# 3.1 - Intro to Categorical

Last updated: April 3rd, 2019

# Intro to Categorical¶

Categorical Data represents a special data type. A field that can take only a limited number of distinct values. For example, Sex (M, F), Football Player Positions (GK, DF, MF, FW).

Sometimes, categorical data can have an order associated ("Please rate our service: Bad, Good, Excellent"). They're important to statistical analysis, but can't be operated on (you can't multiply categories, for example). Sometimes Categories can accept "empty values" (represented with np.nan) and sometimes that's not allowed.

To save memory space and speed up computations, categories are "coded". For example, Sex M, F can be represented as 0, 1 internally.

## Hands on!¶

In [ ]:
import numpy as np
import pandas as pd


We'll work with a dataset that contains self-reported clothing information, product categories, catalog sizes, customers’ measurements (etc.) from Rent the Runway, a unique platform that allows women to rent clothes for various occasions.

In [ ]:
runway = pd.read_json('data/runway.json')

runway.reset_index(drop=True, inplace=True)



### Categoricals¶

Categoricals are a pandas data type corresponding to categorical variables in statistics. A categorical variable takes on a limited, and usually fixed, number of possible values, categories.

Common examples are gender, social class, blood type, country affiliation, observation time or rating via Likert scales.

Categories are Series or DataFrame columns (also Series) and are useful in the following cases:

• A string variable consisting of only a few different values. Converting such a string variable to a categorical variable will save some memory, see here.
• The lexical order of a variable is not the same as the logical order (“one”, “two”, “three”). By converting to a categorical and specifying an order on the categories, sorting and min/max will use the logical order instead of the lexical order, see here.
• As a signal to other Python libraries that this column should be treated as a categorical variable (e.g. to use suitable statistical methods or plot types).

### Creating a category¶

To create a Series from scratch as categorical you can do:

In [ ]:
s = pd.Series(['M', 'F', 'F', 'M', 'F', 'M', 'M'], dtype='category')

s


We can notice that fit feedback column on our dataset belongs to one of three classes: small, fit and large.

You can cast an existing column to the specified categorical dtype using astype():

In [ ]:
runway['fit'].unique()

In [ ]:
runway['fit'] = runway['fit'].astype('category')

runway['fit'].unique()


In upcoming lessons we'll see how to order that categories, don't worry for that now.

### Showing category information¶

We can also access the values within our category:

In [ ]:
runway['fit'].values


Of the following categories:

In [ ]:
runway['fit'].values.categories


The category dtype internally encode each value as:

In [ ]:
runway['fit'].values.codes

In [ ]:
runway['fit'].value_counts()

In [ ]:
runway['fit'].unique()


### Plotting category information¶

We can make a basic categorical plot using default pandas barplot:

In [ ]:
runway['fit'].value_counts().plot(kind='bar')


Also we can use seaborn and make a countplot with that categorical data:

In [ ]:
import seaborn as sns

sns.countplot(x='fit', data=runway)


### Comparing Memory Usage¶

It's easy to see the efficiency of Categorical Types.
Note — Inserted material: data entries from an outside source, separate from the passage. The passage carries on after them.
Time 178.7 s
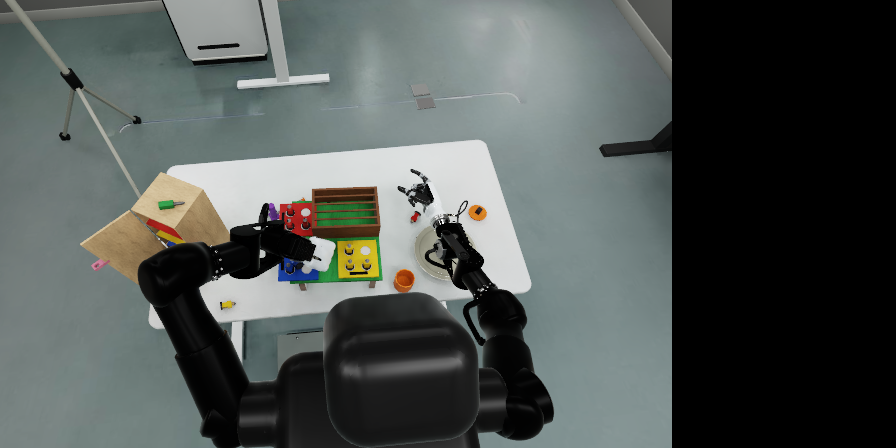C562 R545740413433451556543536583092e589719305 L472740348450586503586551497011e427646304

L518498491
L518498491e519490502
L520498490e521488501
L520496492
We'll create two Series: s_cat (containing a Categorical type) and s_obj (containing Strings, or objects). Both will have the same (1000) values generated randomly :

In [ ]:
values = np.random.randint(5, size=1000)

In [ ]:
labels = pd.Series([
'Very dissatisfied',
'Somewhat dissatisfied',
'Neither satisfied nor dissatisfied',
'Somewhat satisfied',
'Very satisfied'
])

In [ ]:
s_cat = pd.Series(
pd.Categorical.from_codes(
values, labels, ordered=True))

In [ ]:
s_obj = labels.take(values)

In [ ]:
s_cat.value_counts()


The total space taken by our s_obj series:

In [ ]:
s_obj.nbytes


The total space taken by our s_cat series:

In [ ]:
s_cat.nbytes


s_cat is 7 times smaller in bytes (values stored). Total memory usage is small too:

In [ ]:
s_cat.memory_usage(False)

In [ ]:
s_obj.memory_usage(False, )